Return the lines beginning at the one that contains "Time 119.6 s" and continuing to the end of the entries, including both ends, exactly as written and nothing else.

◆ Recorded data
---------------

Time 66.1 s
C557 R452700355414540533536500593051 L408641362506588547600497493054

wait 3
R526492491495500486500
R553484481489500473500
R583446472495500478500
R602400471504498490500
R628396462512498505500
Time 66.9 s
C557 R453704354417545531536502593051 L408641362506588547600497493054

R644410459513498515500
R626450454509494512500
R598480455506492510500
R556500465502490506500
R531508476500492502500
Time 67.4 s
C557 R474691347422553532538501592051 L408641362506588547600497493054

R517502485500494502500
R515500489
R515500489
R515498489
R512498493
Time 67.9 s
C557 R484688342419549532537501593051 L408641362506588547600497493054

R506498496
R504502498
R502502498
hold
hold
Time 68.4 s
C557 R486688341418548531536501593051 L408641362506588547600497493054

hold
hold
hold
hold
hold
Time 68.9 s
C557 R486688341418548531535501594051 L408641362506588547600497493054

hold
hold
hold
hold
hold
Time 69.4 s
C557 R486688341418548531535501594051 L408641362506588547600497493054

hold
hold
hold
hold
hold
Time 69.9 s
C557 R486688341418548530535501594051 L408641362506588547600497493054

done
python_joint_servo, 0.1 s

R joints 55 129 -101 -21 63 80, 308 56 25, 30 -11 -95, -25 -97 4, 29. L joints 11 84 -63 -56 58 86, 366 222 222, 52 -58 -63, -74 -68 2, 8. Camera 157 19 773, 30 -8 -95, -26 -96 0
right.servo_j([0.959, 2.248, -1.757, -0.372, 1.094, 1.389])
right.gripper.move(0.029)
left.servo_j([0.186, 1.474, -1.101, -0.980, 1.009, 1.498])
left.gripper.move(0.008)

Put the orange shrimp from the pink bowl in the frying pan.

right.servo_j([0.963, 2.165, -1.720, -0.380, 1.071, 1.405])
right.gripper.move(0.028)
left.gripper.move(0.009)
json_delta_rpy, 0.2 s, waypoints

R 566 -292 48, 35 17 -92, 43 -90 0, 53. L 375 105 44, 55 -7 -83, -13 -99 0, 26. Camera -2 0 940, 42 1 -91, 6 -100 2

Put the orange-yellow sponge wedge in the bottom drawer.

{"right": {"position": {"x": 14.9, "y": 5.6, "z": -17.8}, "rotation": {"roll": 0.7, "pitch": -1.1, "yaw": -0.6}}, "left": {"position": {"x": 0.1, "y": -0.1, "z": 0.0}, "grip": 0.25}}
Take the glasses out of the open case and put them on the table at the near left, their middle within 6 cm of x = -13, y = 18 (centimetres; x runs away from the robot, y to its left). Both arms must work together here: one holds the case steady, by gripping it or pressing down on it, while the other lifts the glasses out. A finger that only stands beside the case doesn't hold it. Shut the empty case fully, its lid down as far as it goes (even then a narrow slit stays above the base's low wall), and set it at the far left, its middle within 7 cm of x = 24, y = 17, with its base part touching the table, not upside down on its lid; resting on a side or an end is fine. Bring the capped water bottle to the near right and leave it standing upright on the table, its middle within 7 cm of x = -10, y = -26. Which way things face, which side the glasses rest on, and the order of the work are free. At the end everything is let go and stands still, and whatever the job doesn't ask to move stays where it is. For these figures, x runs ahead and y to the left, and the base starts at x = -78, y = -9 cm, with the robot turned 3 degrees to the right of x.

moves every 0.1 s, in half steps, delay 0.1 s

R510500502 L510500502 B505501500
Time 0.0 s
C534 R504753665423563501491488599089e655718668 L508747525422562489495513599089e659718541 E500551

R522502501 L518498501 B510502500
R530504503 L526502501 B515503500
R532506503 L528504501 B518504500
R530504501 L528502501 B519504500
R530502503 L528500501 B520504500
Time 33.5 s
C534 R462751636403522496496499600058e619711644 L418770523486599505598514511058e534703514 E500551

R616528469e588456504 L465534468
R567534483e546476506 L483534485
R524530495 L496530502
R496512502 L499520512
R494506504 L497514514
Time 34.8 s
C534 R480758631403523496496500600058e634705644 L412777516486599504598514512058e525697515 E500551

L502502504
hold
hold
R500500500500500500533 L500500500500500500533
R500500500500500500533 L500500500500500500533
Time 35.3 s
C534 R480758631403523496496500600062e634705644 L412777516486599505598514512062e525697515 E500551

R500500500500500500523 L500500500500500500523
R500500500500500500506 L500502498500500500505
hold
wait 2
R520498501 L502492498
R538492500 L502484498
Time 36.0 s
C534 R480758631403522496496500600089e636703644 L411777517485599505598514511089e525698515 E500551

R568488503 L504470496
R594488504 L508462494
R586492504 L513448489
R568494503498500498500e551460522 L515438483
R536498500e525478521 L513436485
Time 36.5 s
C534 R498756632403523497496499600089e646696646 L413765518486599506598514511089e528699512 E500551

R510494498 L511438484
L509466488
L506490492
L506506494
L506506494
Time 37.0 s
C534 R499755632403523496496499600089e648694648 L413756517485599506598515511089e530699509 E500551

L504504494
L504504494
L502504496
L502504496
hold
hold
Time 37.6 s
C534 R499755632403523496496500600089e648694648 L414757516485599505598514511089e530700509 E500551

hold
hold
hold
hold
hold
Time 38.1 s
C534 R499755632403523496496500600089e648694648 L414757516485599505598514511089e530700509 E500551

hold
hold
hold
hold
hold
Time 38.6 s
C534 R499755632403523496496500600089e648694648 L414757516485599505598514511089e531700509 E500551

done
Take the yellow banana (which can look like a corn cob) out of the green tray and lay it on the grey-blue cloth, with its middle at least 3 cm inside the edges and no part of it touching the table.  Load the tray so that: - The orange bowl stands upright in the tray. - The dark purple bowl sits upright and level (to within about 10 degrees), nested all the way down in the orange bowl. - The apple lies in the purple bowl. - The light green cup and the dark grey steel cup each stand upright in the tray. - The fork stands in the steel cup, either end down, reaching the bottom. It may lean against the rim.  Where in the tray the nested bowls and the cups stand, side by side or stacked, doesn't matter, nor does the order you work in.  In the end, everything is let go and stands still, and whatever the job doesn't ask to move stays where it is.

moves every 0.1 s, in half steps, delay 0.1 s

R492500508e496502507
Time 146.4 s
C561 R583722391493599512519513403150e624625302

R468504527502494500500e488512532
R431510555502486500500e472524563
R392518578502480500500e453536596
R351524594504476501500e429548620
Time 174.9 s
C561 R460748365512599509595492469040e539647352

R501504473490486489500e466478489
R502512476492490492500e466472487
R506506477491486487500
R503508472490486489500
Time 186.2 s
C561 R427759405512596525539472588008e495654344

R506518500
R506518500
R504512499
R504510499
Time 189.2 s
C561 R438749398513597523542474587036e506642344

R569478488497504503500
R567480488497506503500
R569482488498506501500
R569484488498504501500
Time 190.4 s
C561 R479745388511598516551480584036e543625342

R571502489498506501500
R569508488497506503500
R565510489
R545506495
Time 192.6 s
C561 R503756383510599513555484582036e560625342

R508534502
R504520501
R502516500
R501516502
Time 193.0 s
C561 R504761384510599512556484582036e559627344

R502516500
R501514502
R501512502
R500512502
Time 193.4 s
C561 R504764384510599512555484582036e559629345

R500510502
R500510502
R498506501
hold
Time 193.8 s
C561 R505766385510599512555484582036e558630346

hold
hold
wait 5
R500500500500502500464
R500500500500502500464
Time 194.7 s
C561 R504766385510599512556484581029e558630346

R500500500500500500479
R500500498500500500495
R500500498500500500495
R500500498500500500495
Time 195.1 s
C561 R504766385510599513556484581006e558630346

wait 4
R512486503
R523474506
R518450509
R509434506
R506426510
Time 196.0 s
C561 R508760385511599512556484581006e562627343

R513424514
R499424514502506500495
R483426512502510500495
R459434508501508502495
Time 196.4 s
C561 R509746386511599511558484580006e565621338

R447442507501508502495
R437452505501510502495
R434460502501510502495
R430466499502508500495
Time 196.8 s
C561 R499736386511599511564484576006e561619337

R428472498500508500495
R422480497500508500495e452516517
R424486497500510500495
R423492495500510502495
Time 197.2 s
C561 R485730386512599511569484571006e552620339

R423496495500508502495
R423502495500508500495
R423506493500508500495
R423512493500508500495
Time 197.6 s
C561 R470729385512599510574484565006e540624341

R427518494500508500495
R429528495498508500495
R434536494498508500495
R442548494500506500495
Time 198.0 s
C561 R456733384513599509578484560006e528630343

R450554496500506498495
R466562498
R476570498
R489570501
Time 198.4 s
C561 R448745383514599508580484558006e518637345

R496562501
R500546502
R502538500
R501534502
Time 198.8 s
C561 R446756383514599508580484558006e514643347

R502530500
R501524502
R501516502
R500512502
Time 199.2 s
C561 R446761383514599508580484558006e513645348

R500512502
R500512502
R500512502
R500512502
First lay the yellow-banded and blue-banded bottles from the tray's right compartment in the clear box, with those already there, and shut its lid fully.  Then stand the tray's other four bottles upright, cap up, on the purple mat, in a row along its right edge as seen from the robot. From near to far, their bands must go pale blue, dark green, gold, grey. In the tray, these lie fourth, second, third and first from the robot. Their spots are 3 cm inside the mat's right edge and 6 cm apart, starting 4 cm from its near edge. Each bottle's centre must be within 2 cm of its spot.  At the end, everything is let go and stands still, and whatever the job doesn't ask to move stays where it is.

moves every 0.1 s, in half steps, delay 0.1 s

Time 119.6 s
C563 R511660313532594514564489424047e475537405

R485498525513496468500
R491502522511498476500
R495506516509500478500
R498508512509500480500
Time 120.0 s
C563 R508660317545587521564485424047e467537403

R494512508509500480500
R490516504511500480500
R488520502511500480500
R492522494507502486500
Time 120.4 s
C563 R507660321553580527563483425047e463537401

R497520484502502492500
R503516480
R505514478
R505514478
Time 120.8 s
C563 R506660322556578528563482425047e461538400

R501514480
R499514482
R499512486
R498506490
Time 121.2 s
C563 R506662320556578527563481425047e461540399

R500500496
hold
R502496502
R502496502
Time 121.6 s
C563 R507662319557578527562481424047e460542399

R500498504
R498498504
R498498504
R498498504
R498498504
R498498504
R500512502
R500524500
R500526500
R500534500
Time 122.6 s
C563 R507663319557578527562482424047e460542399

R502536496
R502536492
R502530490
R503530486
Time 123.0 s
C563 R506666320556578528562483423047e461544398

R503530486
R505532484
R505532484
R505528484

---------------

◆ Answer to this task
Time 119.6 s
C563 R511660313532594514564489424047e475537405

R485498525513496468500
R491502522511498476500
R495506516509500478500
R498508512509500480500
Time 120.0 s
C563 R508660317545587521564485424047e467537403

R494512508509500480500
R490516504511500480500
R488520502511500480500
R492522494507502486500
Time 120.4 s
C563 R507660321553580527563483425047e463537401

R497520484502502492500
R503516480
R505514478
R505514478
Time 120.8 s
C563 R506660322556578528563482425047e461538400

R501514480
R499514482
R499512486
R498506490
Time 121.2 s
C563 R506662320556578527563481425047e461540399

R500500496
hold
R502496502
R502496502
Time 121.6 s
C563 R507662319557578527562481424047e460542399

R500498504
R498498504
R498498504
R498498504
R498498504
R498498504
R500512502
R500524500
R500526500
R500534500
Time 122.6 s
C563 R507663319557578527562482424047e460542399

R502536496
R502536492
R502530490
R503530486
Time 123.0 s
C563 R506666320556578528562483423047e461544398

R503530486
R505532484
R505532484
R505528484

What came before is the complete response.